Tried with conditions below.

 *Backed out previous patch and apply the latest patch at D40045
  ATM I've subscribed there.

 *Updated to commit bee3d4bf8ed55260d8cfc6d168ffa1afb49ef6a8

 *Updated installed ports to latest state.

So it's not a pure comparison.


Proceeding the same tests as previous report, this time,

 *kern.sced.pick_short=1 seems to be slightly better than =0.

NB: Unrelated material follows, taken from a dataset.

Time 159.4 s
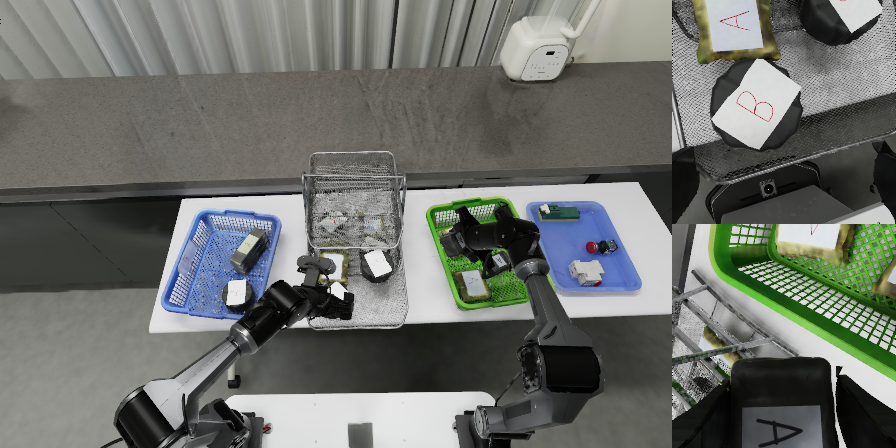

 *The larger kern.sched.preempt_thresh is, the smoothe the user
  experience is. Default with this patch (224) would be the lowest.
  Tested values are the same as my previous tests.
  21, 80, 121, 224 and 400.

 *sysctl kern.sched.preempt_bottom no longer exists in the patch,
  thus untested.
  But I feel the previous patch with kern.sched.preempt_bottom=0
  was smoother.

BTW, I've tried several videos and noticed that any video playing
drums, taken from upside or backside are good to determine
delays/hiccups on video. So I've used the youtube video [1] after 3:37.
Any others would be OK, but easier to detect with faster BPM, looking
into movements of sticks.

[1] https://www.youtube.com/watch?v=HmOlZ4zjOhQ


-- 
Tomoaki AOKI    <junchoon@dec.sakura.ne.jp>